Dúvidas...

Ângelo Alves

Gaza não pode ser isolada do restante problema palestiniano

À altura da escrita deste artigo ainda não se conhece o desfecho da operação de retirada do exército israelita da Faixa de Gaza e de desmantelamento dos 21 colonatos existentes nesta pequena faixa de território e que milhares de radicais de extrema direita nele infiltrados tentam boicotar. No entanto, importa desde já reter algumas ideias fundamentais relativamente aos reais objectivos desta operação.

É impossível não olhar à primeira vista com simpatia e alguma confiança para a ideia de pela primeira vez desde a guerra de ocupação de 1967 se devolver territórios ao povo palestiniano que lhe pertencem por direito e pelos quais luta há muito.
Mas a confiança é acompanhada de uma grande dúvida sobre as reais razões que terão levado Sharon a decidir unilateralmente retirar de Gaza e desmantelar os colonatos, quando foi ele próprio um dos grandes - senão o principal - mentor e executor da política de expansão e consolidação da ocupação israelita através da construção desses mesmos colonatos e foi recentemente também o mandante da construção do muro sionista que procura anexar mais territórios na Cisjordânia. Procurando respostas a essa dúvida facilmente nos apercebemos da constatação de um facto que já era impossível de esconder: o fracasso da política de colonatos na Faixa de Gaza. E isso teve um peso determinante na decisão. Gaza com os seus minúsculos 363 km2 alberga uma população de 1,3 milhões de habitantes, sendo actualmente a região do mundo com maior densidade populacional (4300 habitantes / Km2). Os 8000 colonos israelitas que ali viviam (0,6% da população) ocupavam 20% do território, criando uma situação de tensão e pressão demográficas insustentáveis com consequências sociais devastadoras e isso fazia com que quaisquer planos de anexação total da Faixa de Gaza fossem acima de tudo a decisão de “comprar” um problema. Por isso, abdicar de Gaza, é acima de tudo a resolução de um problema criado com a construção dos colonatos.
Sharon afirma com ar combalido que foi uma decisão difícil abdicar da Faixa de Gaza mas na realidade não há qualquer abdicação. Gaza continuará cercada por terra, mar e ar pelo exército israelita e continuará a ser um enclave no meio de Israel. Os pescadores palestinianos poderão pescar, é um facto, mas as suas fronteiras marítimas continuarão cercadas pelo exército israelita. A comunicação terrestre com a Cisjordânia, a outra parte do território palestiniano continuará a ser impossível de realizar sem o controlo e a decisão de israelitas. Ou seja, resolvendo um problema, Israel mantém o controlo sob o território, ficando com todas as condições para o reocupar sempre que o desejar.

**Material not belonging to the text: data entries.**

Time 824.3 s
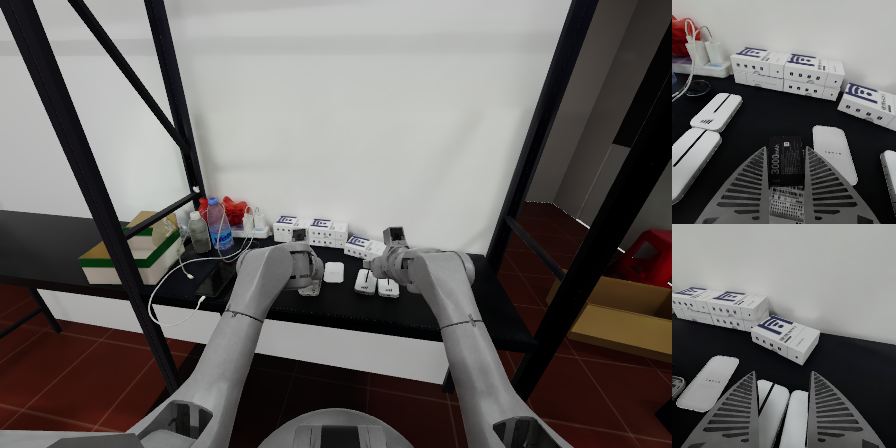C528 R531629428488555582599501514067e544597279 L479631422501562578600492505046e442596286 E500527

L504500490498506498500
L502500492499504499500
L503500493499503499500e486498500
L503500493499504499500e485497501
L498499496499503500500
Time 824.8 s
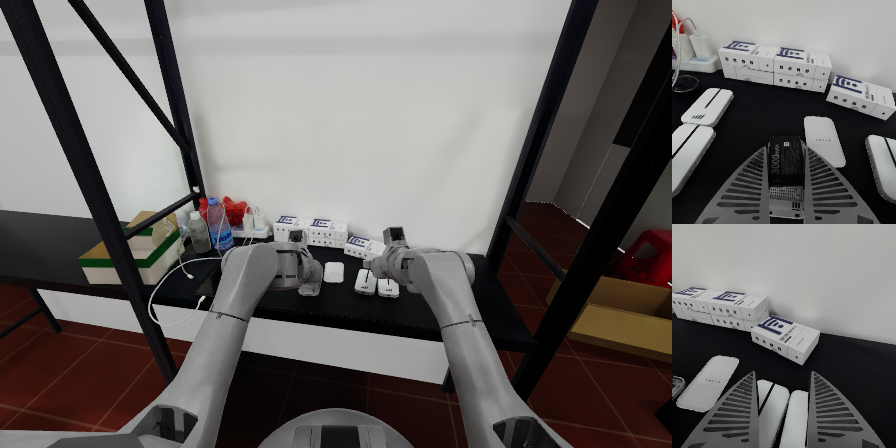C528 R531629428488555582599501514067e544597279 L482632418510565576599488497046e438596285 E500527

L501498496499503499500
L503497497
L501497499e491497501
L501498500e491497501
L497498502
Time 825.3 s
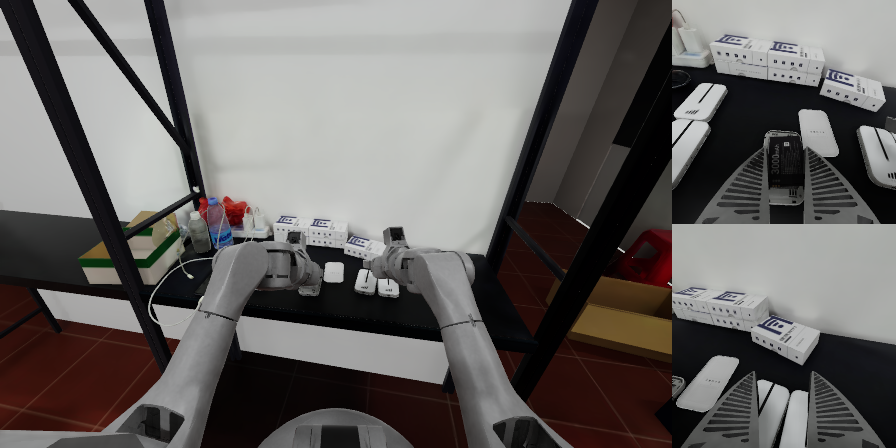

Mas Gaza não pode ser isolada do restante problema palestiniano, e aqui reside a questão central da decisão de Sharon. O Muro sionista continua de pé anexando territórios na Cisjordânia. As centenas de Check Points lá estão. Dos 120 colonatos onde vivem 400 mil colonos israelitas apenas 4 foram desmantelados e Sharon não hesitou em afirmar que irá reforçar e alargar alguns dos que se mantêm. Ou seja, Sharon apostou unilateralmente numa política de encenação de boa vontade - de que a retirada de Gaza é a montra - para consolidar e alargar a ocupação na Cisjordânia; criar uma situação de facto de impossibilidade da edificação de um Estado Palestiniano viável, transformando-o num conjunto de enclaves; manter e reforçar todo o controlo militar na região e reganhar alguma credibilidade política internacional. Pelo caminho ajuda Bush a dar uma ideia de desanuviamento da situação no Médio Oriente, quando ao lado, no Iraque o chamado processo constituinte continua bloqueado e as baixas americanas batem records. Pelo caminho também Bush aproveita a situação para, com um jornalista israelita de visita ao seu rancho no Texas, fazer o primeiro ensaio de uma muito possível declaração de guerra ao Irão.
Como se disse no início é com simpatia que vemos o povo palestiniano a ter melhores condições para viver e trabalhar na sua própria terra, em Gaza. Mas é ao mesmo tempo com preocupação que cruzamos os dados deste complexo e perigoso puzzle que o Médio Oriente é, fruto dos crimes e agressões imperialistas e sionistas.